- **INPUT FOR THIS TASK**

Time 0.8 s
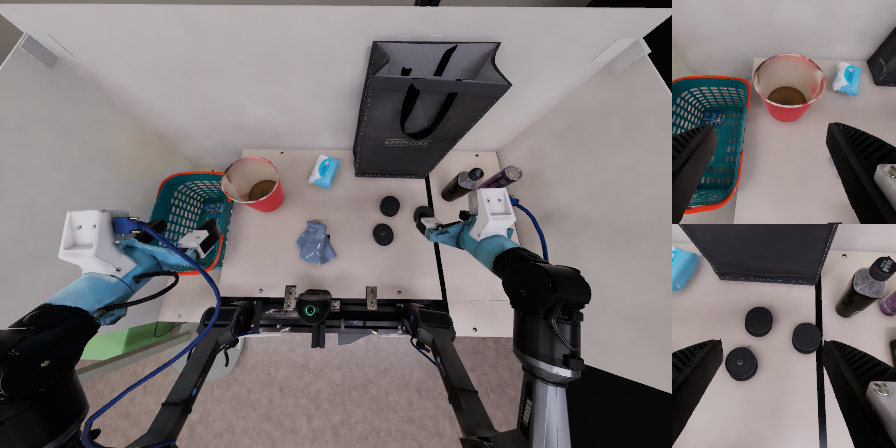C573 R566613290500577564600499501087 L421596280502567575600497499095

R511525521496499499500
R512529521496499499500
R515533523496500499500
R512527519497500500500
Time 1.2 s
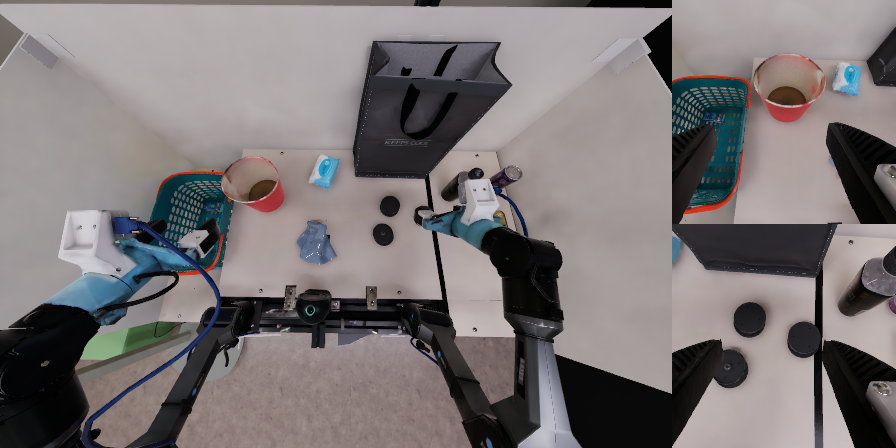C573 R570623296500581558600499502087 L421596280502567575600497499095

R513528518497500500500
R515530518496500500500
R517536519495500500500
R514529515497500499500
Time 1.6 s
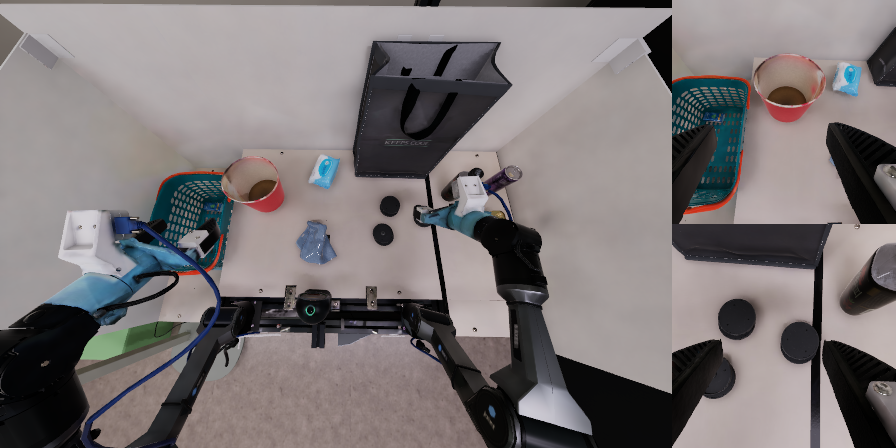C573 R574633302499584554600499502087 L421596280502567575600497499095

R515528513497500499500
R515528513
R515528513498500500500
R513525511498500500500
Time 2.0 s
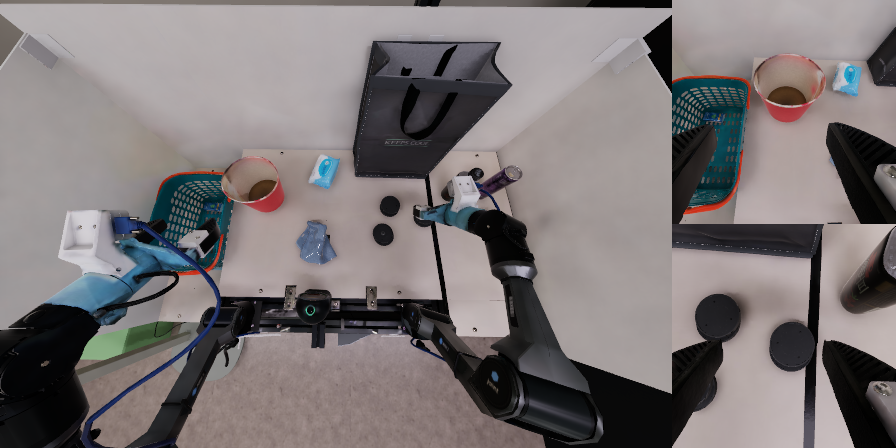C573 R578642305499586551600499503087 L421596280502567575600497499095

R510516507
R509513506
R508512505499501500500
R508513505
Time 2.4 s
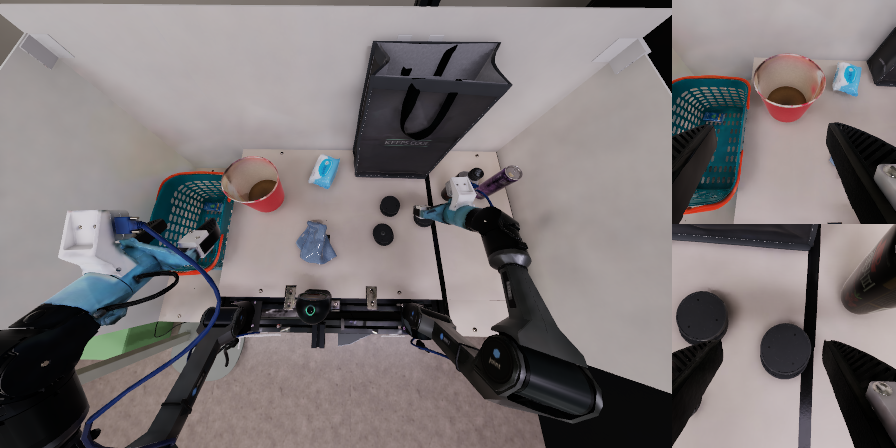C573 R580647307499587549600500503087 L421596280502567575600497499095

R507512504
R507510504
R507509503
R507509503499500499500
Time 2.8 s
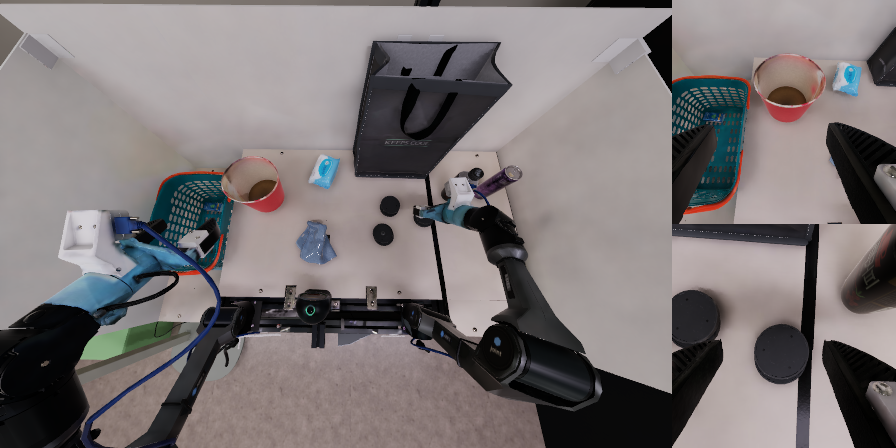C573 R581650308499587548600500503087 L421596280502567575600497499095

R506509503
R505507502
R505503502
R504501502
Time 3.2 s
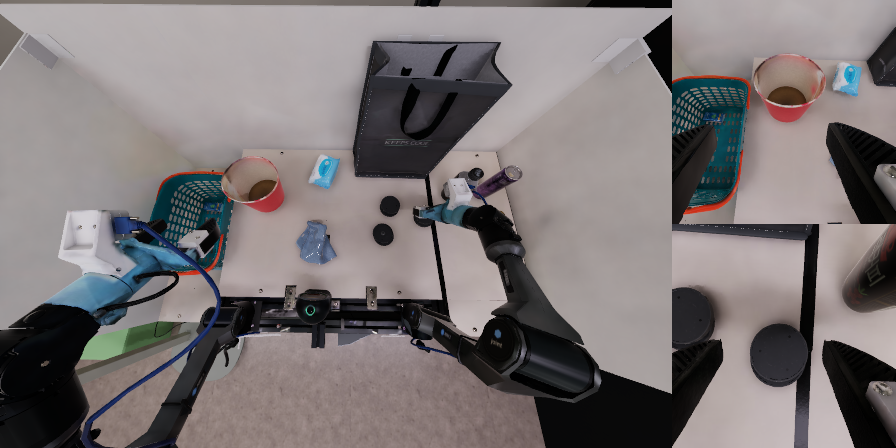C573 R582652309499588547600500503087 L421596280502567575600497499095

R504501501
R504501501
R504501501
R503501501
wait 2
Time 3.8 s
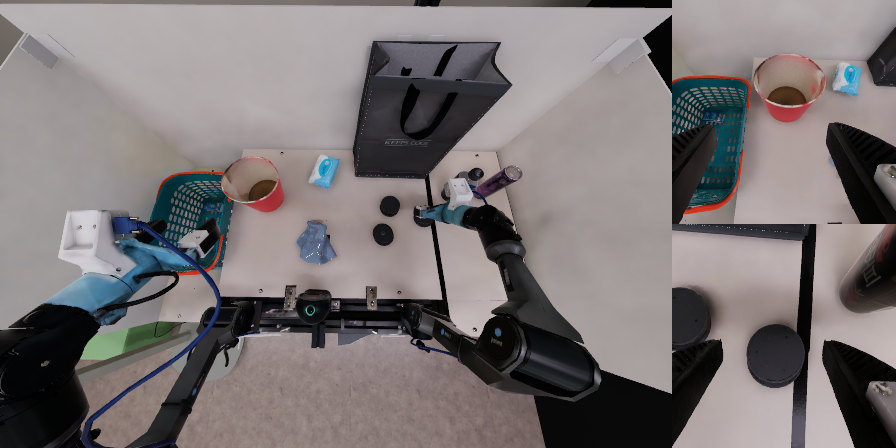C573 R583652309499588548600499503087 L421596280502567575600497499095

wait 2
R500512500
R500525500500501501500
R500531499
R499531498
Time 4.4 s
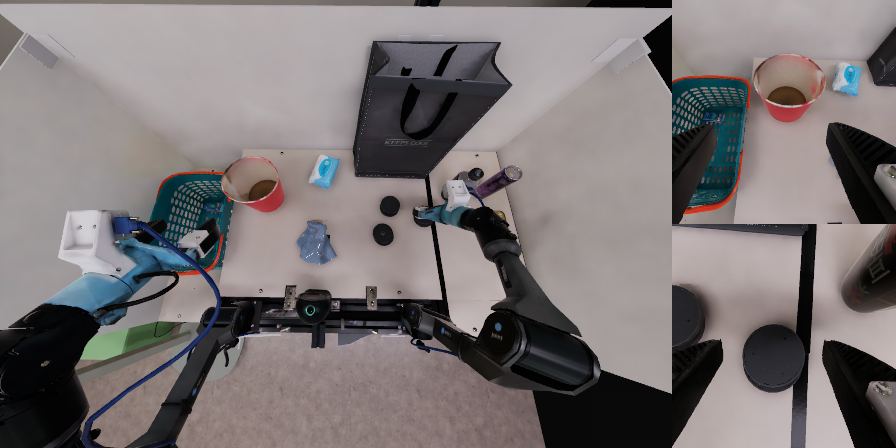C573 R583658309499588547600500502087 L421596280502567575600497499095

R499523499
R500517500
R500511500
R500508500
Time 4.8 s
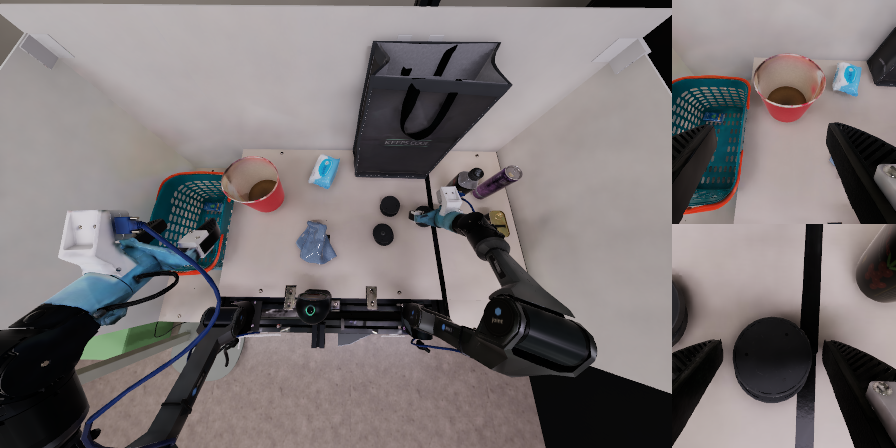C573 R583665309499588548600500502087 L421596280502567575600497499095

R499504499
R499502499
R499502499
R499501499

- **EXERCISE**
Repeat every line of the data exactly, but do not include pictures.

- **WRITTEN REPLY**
Time 0.8 s
C573 R566613290500577564600499501087 L421596280502567575600497499095

R511525521496499499500
R512529521496499499500
R515533523496500499500
R512527519497500500500
Time 1.2 s
C573 R570623296500581558600499502087 L421596280502567575600497499095

R513528518497500500500
R515530518496500500500
R517536519495500500500
R514529515497500499500
Time 1.6 s
C573 R574633302499584554600499502087 L421596280502567575600497499095

R515528513497500499500
R515528513
R515528513498500500500
R513525511498500500500
Time 2.0 s
C573 R578642305499586551600499503087 L421596280502567575600497499095

R510516507
R509513506
R508512505499501500500
R508513505
Time 2.4 s
C573 R580647307499587549600500503087 L421596280502567575600497499095

R507512504
R507510504
R507509503
R507509503499500499500
Time 2.8 s
C573 R581650308499587548600500503087 L421596280502567575600497499095

R506509503
R505507502
R505503502
R504501502
Time 3.2 s
C573 R582652309499588547600500503087 L421596280502567575600497499095

R504501501
R504501501
R504501501
R503501501
wait 2
Time 3.8 s
C573 R583652309499588548600499503087 L421596280502567575600497499095

wait 2
R500512500
R500525500500501501500
R500531499
R499531498
Time 4.4 s
C573 R583658309499588547600500502087 L421596280502567575600497499095

R499523499
R500517500
R500511500
R500508500
Time 4.8 s
C573 R583665309499588548600500502087 L421596280502567575600497499095

R499504499
R499502499
R499502499
R499501499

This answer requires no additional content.